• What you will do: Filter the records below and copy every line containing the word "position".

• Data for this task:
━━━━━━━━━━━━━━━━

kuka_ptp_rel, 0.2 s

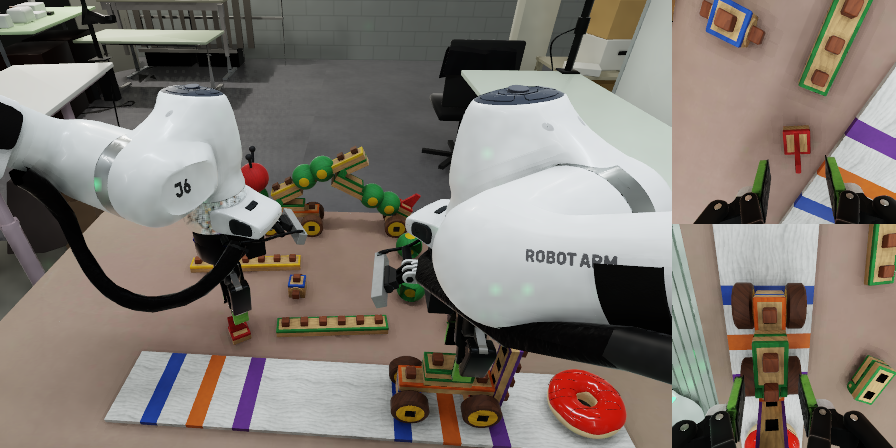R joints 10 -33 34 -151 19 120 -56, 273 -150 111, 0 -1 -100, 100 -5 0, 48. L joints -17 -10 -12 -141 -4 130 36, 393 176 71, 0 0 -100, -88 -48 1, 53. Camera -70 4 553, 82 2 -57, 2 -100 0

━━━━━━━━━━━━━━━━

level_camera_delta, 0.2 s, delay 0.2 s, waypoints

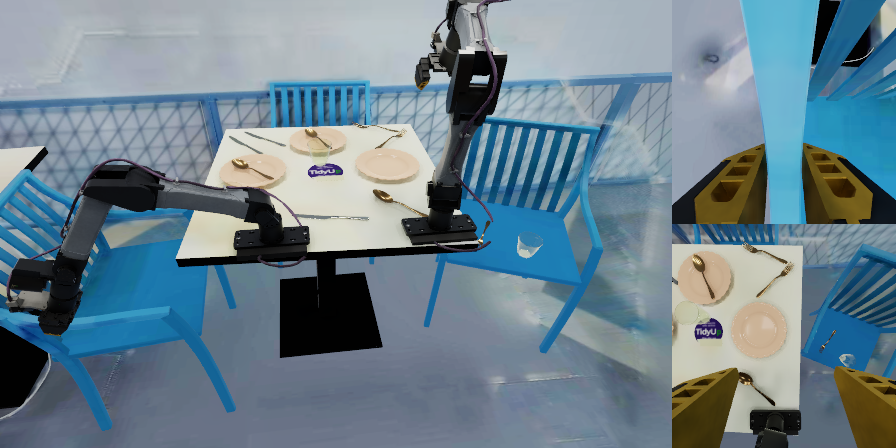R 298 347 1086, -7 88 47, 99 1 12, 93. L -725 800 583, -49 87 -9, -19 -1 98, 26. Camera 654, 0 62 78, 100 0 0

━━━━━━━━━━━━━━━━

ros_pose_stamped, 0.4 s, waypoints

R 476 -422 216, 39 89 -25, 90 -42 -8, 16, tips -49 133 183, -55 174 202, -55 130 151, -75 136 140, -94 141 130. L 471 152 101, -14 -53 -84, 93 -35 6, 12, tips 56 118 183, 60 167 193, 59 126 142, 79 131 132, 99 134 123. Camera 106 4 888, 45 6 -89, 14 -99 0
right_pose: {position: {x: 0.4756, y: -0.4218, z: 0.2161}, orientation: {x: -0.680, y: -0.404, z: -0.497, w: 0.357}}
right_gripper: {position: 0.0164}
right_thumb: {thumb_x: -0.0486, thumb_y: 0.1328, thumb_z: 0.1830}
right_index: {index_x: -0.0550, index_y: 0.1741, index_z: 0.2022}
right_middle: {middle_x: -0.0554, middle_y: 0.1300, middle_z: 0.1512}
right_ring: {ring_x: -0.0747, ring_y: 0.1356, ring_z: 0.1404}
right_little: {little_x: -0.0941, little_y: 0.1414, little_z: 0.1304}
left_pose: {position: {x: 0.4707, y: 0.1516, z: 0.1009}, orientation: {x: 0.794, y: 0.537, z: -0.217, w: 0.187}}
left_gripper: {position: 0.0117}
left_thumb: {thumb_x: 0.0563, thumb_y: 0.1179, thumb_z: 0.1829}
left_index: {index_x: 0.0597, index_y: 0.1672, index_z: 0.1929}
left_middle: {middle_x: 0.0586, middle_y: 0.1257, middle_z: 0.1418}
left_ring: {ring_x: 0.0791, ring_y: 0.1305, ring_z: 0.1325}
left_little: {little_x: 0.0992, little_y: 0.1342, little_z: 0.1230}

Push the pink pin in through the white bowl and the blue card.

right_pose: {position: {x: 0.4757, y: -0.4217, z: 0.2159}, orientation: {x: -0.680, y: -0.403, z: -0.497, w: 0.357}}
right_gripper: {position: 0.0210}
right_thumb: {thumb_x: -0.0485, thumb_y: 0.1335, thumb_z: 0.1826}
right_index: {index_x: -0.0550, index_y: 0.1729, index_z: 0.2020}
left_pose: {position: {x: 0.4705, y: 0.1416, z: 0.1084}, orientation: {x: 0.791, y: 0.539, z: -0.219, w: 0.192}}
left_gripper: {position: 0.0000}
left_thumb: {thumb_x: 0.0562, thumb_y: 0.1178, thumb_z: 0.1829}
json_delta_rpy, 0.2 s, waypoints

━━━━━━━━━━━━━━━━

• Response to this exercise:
right_pose: {position: {x: 0.4756, y: -0.4218, z: 0.2161}, orientation: {x: -0.680, y: -0.404, z: -0.497, w: 0.357}}
right_gripper: {position: 0.0164}
left_pose: {position: {x: 0.4707, y: 0.1516, z: 0.1009}, orientation: {x: 0.794, y: 0.537, z: -0.217, w: 0.187}}
left_gripper: {position: 0.0117}
right_pose: {position: {x: 0.4757, y: -0.4217, z: 0.2159}, orientation: {x: -0.680, y: -0.403, z: -0.497, w: 0.357}}
right_gripper: {position: 0.0210}
left_pose: {position: {x: 0.4705, y: 0.1416, z: 0.1084}, orientation: {x: 0.791, y: 0.539, z: -0.219, w: 0.192}}
left_gripper: {position: 0.0000}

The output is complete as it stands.